Firstly I'm not sure whether going with a broker who has the software to allow you to set and forget is the way to go?
I suppose the ultimate electronic broker you can use is Interactive Broker (IB) who have the most competitive brokerage and they allow third party applications which plug into IB's order execution software. These 3rd party applications allow you to set and forget ... if you can work them out!
Now it all sounds perfect.
I have used IB years ago and they were fantastic, however it takes some courage to set and forget. The are no issues when the world operates perfectly. Your PC will never go down, it'll be on 24 hours a day. It will never receive a virus. IB's Asian Server in Hong Kong similarly will never go off line when you have an open position and Telstra's telephone exchanges will never experience interruptions etc, etc.
Can you see where I'm going with this?
I suppose it depends on how brave you want to be. However you can always bet that when you have a large position on Murphy's Law will strike and you'll receive a huge bite on the backside! Your PC may become infected, your brokers' server may go off line etc. etc.
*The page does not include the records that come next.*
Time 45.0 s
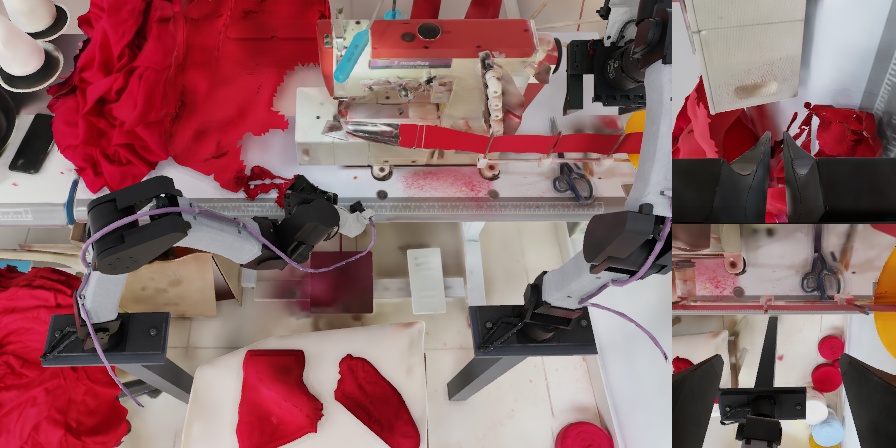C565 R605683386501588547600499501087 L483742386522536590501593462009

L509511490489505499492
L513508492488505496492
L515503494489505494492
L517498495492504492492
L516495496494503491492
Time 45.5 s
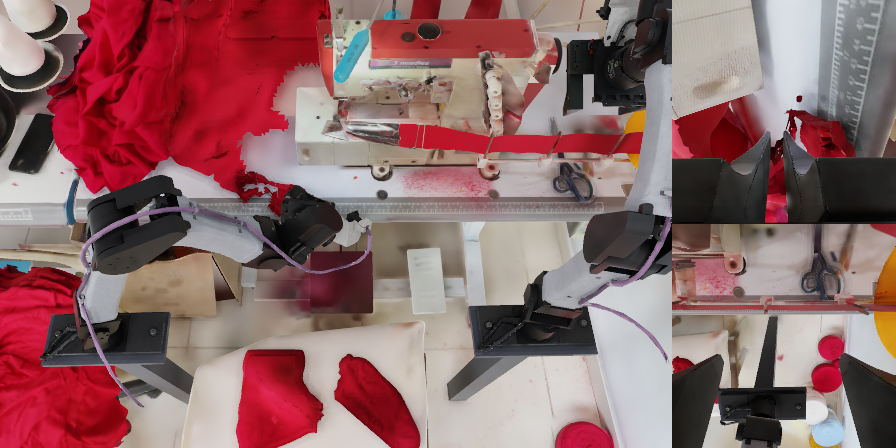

So my general advice is not to be too worried about going electronic. As you know my orders are involved and I think you or your wife will have more peace of mind when the order is handed over to a human broker - an old fashion Client Advisor.
I personally use a Client Advisor.
For a list of brokers who are familiar with IndexALERT you can click on the Brokers link above.
Btw I don't receive any benefit from suggesting certain brokers. I do it because I know they can execute my types of orders.